The accompanying notes form an integral part of these condensed consolidated interim financial statements.

NOTES TO THE FINANCIAL INFORMATION

For the three months ended 30 April 2019

1. Basis of Accounting

The unaudited condensed consolidated interim financial statements of Summit Therapeutics plc ('Summit') and its subsidiaries (together, the ‘Group’) for the three months ended 30 April 2019 have been prepared in accordance with International Financial Reporting Standards ('IFRS') and International Financial Reporting Interpretations Committee (‘IFRIC’) interpretations as issued by the International Accounting Standards Board and with those parts of the Companies Act 2006 applicable to companies reporting under IFRS including those applicable to accounting periods ending 31 January 2020 and the accounting policies set out in Summit’s consolidated financial statements. There have been no changes to the accounting policies as contained in the annual consolidated financial statements as of and for the year ended 31 January 2019 other than as described below. These condensed consolidated interim financial statements do not include all information required for full statutory accounts within the meaning of section 434 of Companies Act 2006 and should be read in conjunction with the consolidated financial statements of the Group as at 31 January 2019 (the ‘2019 Accounts’). The 2019 Accounts, on which the Company’s auditors delivered an unqualified audit report, are available on the Group's website at www.summitplc.com and will be delivered to the Registrar of Companies following the 2019 Annual General Meeting. The auditor’s report did not contain any statement under section 498 of the Companies Act 2006 but did contain a statement from the auditors drawing the shareholders’ attention to the Group’s need to raise additional capital as noted below.

Whilst the financial information included in this announcement has been prepared in accordance with IFRS and IFRIC interpretations as issued by the International Accounting Standards Board and with those parts of the Companies Act 2006 applicable to companies reporting under IFRS, this announcement does not itself contain sufficient information to comply with IFRSs.

The interim financial statements have been prepared assuming the Group will continue on a going concern basis. Based on management's forecasts, the Group's existing cash and cash equivalents, anticipated payments from BARDA under its contract for the development of ridinilazole and anticipated payments from CARB-X under its contract for the development of its gonorrhoea antibiotic candidate are expected to be sufficient to enable the Group to fund its operating expenses and capital expenditure requirements through 31 January 2020. The Group will need to raise additional funding in order to support, beyond this date, its planned research and development efforts, potential commercialisation related activities, if any of its product candidates receive marketing approval, as well as to support activities associated with operating as a public company in the United States and the United Kingdom. Should the Group be unable to raise additional funding, management has the ability to take mitigating action to fund its operating expenses and capital expenditure requirements in relation to its clinical development activities for only a short period beyond 12 months from the date of issuance of these financial statements. These circumstances represent a material uncertainty which may cast and raise significant doubt on the Group’s ability to continue as a going concern. The interim financial statements do not contain any adjustments that might result if the Group was unable to continue as a going concern.

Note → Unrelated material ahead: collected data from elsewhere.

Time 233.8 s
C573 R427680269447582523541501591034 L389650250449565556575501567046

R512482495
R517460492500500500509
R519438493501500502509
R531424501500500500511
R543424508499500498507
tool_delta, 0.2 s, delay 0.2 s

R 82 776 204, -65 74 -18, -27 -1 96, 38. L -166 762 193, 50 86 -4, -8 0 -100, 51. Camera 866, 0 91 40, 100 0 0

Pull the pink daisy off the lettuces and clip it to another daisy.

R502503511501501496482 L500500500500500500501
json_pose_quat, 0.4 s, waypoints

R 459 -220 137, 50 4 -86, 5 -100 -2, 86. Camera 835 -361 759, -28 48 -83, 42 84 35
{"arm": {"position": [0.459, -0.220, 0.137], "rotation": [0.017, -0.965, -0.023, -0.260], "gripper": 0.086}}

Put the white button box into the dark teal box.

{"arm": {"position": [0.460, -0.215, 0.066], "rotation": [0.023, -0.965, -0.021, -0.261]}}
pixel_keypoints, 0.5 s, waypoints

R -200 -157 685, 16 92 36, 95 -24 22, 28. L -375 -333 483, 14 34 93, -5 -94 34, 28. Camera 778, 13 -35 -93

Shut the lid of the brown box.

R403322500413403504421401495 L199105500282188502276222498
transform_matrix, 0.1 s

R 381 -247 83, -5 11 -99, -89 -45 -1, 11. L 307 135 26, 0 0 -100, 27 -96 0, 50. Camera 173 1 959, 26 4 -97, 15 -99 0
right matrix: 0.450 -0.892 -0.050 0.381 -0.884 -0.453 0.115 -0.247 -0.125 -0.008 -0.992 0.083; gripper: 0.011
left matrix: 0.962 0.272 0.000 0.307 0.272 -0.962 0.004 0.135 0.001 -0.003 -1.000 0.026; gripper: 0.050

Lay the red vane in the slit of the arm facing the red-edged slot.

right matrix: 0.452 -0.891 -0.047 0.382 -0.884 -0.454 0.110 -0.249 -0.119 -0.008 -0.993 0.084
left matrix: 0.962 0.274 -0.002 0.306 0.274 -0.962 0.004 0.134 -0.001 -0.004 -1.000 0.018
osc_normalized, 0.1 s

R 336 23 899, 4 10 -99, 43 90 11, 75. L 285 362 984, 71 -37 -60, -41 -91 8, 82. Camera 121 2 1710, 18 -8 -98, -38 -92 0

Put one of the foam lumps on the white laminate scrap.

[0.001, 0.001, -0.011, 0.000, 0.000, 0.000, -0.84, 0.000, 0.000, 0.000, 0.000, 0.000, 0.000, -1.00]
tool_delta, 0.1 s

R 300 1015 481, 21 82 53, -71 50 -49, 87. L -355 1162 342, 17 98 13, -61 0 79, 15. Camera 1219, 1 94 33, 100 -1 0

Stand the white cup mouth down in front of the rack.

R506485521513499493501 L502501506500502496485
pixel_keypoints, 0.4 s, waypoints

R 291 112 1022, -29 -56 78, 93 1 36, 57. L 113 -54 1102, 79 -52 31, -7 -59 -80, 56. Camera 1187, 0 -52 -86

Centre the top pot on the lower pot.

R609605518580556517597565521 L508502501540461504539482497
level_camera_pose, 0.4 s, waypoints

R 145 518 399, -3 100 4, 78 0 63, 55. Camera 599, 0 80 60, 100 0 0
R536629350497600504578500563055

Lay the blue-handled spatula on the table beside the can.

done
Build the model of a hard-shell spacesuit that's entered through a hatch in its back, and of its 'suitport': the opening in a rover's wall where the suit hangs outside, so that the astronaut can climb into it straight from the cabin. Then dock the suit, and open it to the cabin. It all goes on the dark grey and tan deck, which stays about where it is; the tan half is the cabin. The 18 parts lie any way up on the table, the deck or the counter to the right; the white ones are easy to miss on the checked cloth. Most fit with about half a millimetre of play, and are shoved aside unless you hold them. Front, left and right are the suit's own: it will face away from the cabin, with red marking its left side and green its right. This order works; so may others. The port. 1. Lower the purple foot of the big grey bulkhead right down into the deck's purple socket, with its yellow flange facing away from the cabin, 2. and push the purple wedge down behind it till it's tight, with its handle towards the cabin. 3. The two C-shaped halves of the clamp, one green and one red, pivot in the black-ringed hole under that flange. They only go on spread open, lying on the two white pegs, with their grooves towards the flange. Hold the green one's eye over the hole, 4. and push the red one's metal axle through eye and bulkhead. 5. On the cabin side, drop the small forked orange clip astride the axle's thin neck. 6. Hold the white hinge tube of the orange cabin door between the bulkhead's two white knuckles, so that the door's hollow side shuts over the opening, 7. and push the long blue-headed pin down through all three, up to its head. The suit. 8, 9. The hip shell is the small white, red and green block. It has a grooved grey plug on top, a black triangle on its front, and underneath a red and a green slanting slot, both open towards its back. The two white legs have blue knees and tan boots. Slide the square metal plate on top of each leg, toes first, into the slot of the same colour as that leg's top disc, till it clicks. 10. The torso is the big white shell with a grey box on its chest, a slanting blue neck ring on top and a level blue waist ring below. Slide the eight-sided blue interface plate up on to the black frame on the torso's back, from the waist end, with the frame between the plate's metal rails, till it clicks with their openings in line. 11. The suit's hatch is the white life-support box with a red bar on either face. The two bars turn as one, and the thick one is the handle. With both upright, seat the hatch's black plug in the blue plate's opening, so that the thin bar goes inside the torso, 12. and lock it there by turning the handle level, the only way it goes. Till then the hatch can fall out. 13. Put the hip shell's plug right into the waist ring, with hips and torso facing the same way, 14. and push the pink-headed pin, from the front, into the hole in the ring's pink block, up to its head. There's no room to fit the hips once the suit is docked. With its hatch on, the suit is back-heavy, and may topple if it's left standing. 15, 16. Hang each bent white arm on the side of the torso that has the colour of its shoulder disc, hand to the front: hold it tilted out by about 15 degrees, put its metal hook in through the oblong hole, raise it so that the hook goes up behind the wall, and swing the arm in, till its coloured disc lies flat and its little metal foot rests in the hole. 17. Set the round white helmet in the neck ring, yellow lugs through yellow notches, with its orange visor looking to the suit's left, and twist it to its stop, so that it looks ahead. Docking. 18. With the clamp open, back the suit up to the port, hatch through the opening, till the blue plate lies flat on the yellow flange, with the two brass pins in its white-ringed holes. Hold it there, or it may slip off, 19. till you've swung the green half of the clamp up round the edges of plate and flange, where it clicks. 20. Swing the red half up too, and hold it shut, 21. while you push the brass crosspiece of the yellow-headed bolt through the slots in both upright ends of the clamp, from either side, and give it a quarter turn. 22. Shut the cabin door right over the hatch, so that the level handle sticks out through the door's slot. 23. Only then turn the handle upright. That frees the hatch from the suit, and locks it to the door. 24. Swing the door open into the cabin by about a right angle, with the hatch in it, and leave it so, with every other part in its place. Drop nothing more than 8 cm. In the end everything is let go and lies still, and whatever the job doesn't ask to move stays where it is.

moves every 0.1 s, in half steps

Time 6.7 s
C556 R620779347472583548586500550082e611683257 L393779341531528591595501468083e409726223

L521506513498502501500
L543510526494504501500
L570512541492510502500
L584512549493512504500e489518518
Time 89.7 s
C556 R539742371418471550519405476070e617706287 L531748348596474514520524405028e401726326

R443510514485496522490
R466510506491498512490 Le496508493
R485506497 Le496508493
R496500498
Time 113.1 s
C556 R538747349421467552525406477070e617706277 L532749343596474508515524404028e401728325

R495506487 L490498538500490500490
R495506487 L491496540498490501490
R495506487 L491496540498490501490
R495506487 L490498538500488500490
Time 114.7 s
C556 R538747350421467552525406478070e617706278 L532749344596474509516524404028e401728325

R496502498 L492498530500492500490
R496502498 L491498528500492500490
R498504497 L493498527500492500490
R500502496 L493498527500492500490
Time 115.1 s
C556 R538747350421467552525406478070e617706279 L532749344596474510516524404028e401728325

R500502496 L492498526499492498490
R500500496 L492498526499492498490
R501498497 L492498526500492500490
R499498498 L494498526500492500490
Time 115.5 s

The Group is evaluating various options to finance its cash needs through a combination of some, or all, of the following: equity offerings, collaborations, strategic alliances, grants and clinical trial support from government entities, philanthropic, non-government and not-for-profit organisations and patient advocacy groups, debt financings, and marketing, distribution or licensing arrangements. Whilst the Group believes that funds would be available in this manner before the end of January 2020, there can be no assurance that the Group will be able to generate funds, on terms acceptable to the Group, on a timely basis or at all, which would impact the Group’s ability to continue as a going concern. The failure of the Group to obtain sufficient funds on acceptable terms when needed could have a material adverse effect on the Group’s business, results of operations and financial condition.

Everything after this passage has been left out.